Blizzard's Pardo suspects next-gen will be "the last" for traditional consoles

Next-gen consoles, whether the hardware will be called PS4 or Xbox 720 is anyone's guess, will be the last of the "traditional" boxes according to many industry folks, and Blizzard's Rob Pardo suspects the same as well.

Speaking in a wide-ranging interview with GI International, the executive vice president of game design and lead designer on World of Warcraft thinks there will always be consoles of some sort - they'll just evolve into "something new" once next-gen systems have reached the end of their lifecycle.

"We're certainly on the cusp of a lot of change; it's just a matter of how and when it all changes," said Pardo. "I don't view myself as a prophet; my guess is as good as anyone else's out there. The big question is: Is this upcoming console generation going to be as successful as the last one? Tablets are getting more and more popular, mobile's getting popular.
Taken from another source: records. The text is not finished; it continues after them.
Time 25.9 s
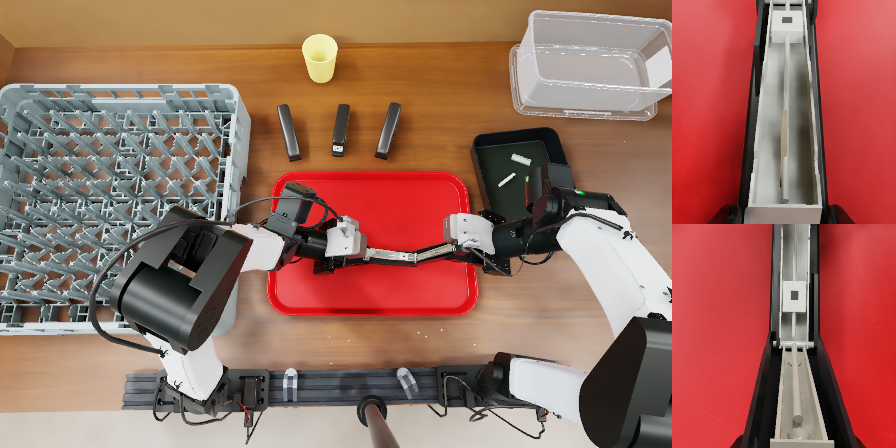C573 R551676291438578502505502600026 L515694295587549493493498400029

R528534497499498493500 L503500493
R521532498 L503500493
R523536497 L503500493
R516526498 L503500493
The computing and graphics power in those systems are really going to catch up rapidly.

"Are people going to go out and pay $300 plus for a gaming system that plugs into their TV the way the last generation did? I personally think the answer is yes for one more generation. I still think that the console systems will have enough of an advantage, and people are still used to buying them as a consumer product. They'll be able to deliver really good games that I don't think you can experience yet on tablets.
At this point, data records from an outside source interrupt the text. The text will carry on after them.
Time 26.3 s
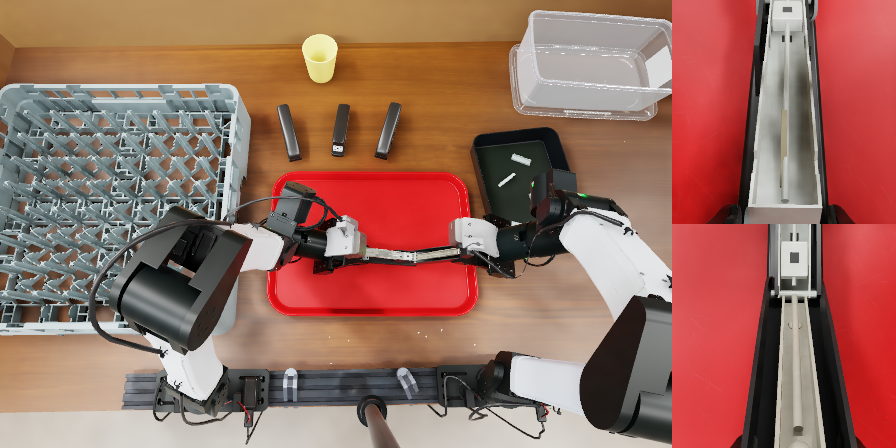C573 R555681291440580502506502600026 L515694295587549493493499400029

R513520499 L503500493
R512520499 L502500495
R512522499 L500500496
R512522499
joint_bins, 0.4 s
"I wouldn't be surprised if this is the last traditional console generation and it evolves into something new after that."

Pardo believe tablets could affect gaming in the future once manufacturers overcome the computing power, but he's worried input devices will suffer.

"The idea of using a gamepad or a plastic guitar or any of those sort of input devices... I really worry when those don't exist any more," he said. "The input device, more than anything, is what drives the different types of games that are out there. If you think about back in the day when flight simulators were really popular, fifteen or twenty years ago, when people stopped wanting to buy $100 joysticks you saw that whole genre disappear.

"I think it would be really sad if the only kind of games we could interact with in the future will be touch-based games. I love touch-based games, I also love other types of games too.

"You can still buy joysticks and gamepads for the PC, there's just not enough people to do it. If you're a publisher or a game maker, do you want to make a game that requires this peripheral that consumers don't already have as an installed base?

"Unless you have a game or software that gets people to buy it, like something on the level of Guitar Hero, then you can get people to go out and buy the peripherals."

No matter what form of hardware comes next through, Pardo said it's the game developers which drive innovation, because consoles sales are "driven as much by the games that are on it," as much as what's inside the box.

"Software is ultimately what drives the industry," he said.